Their mean age was 67 ± 13 years The mean value of initial maxi

Their mean age was 67 ± 13 years. The mean value of initial maximum aortic jet velocity in total patients was 2.92 ± 0.81 m/s. The AVS was mild in 207 of 326 patients (63%), moderate in 81 (25%), and severe in 37 (12%). One hundred ninety three patients (59%) had hypertension, 93 (29%) were dia-betics, 53 (17%) were current smokers, and 144 (45%) had hypercholesterolemia. There were no significant differences among the three groups in terms of age, gender, hypertension, smoking, and hypercholesterolemia. The LVMI Inhibitors,research,lifescience,medical was larger in severe AVS (125.4 ± 34.5 g/m2) compared to moderate (121.7 ± 34.1 g/m2) and mild (111.6 ± 32.3 g/m2) (p = 0.013). BAV was present in 41 (13%) and more frequent

in severe AVS than in moderate Inhibitors,research,lifescience,medical and mild AVS (32% vs. 19% vs. 7%, p < 0.001). Table 1 and ​and22 show initial clinical and echocardiographic

characteristics in each group, respectively. Table 1 Clinical characteristics Table 2 Echocardiographic parameters Progression rate of aortic valvular stenosis The mean interval of the echocardiographic studies was 28 ± 13 months. Over this period of time, the maximum aortic jet velocity increased from 2.92 Inhibitors,research,lifescience,medical ± 0.81 to 3.19 ± 0.99 m/s and the annual progression rate of maximum aortic jet velocity was 0.12 ± 0.23 m/s/yr, indicating a wide variability in AVS progression. The annual progression rate was more rapid in severe AVS (0.28 ± 0.36 m/s/yr) compared to moderate (0.14 ± 0.25 m/s/yr) and mild AVS (0.09 ± 0.18 m/s/yr) (p < 0.001) (Fig.

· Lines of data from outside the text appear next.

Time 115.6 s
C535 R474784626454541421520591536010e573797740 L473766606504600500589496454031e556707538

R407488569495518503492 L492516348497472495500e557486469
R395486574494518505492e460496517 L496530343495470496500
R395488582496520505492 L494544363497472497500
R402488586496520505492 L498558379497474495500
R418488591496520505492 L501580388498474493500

1). The progression rate in bicuspid AVS was significantly higher Inhibitors,research,lifescience,medical than that of tricuspid AVS (0.23 ± 0.35 vs. 0.11 ± 0.20 m/s/yr, p = 0.001) (Fig. 2). Fig. 1 Progression rate of maximum aortic jet velocity according to AVS severity. Bars, mean ± SD. A p value indicates difference between groups based on scheffe’s multiple comparison test. AVS: aortic valvular stenosis. Fig. 2 Progression rate of maximum aortic jet velocity with and without bicuspid aortic Inhibitors,research,lifescience,medical valve. Bars, mean ± SD. AVS: aortic valvular stenosis. Comparison of rapid and slow Cell Cycle inhibitor progressors At a mean increase in maximum aortic jet velocity per year of 0.12 m/s, the patients were dichotomously divided into rapid (≥ 0.12 m/s/yr) and slow progressors (< 0.12 m/s/yr). As shown Thiamine-diphosphate kinase in Table 3, the rapid progressor had higher initial maximum aortic jet velocity (p = 0.002), higher mean transvalvular gradient (p < 0.001), smaller AVA (p = 0.007), and lower E velocity (p = 0.018). Table 3 Comparison of rapid versus slow progressors of aortic valvular stenosis Multiple regression analysis for factors associated with AVS progression A stepwise multiple regression analysis was carried out to identify the factors which were associated with the increase in maximum aortic jet velocity per year. In univariate analysis, the progression rate of AVS was significantly related to BAV, creatinine, initial maximum aortic jet velocity, LV end-diastolic dimension, left atrial dimension, and E velocity.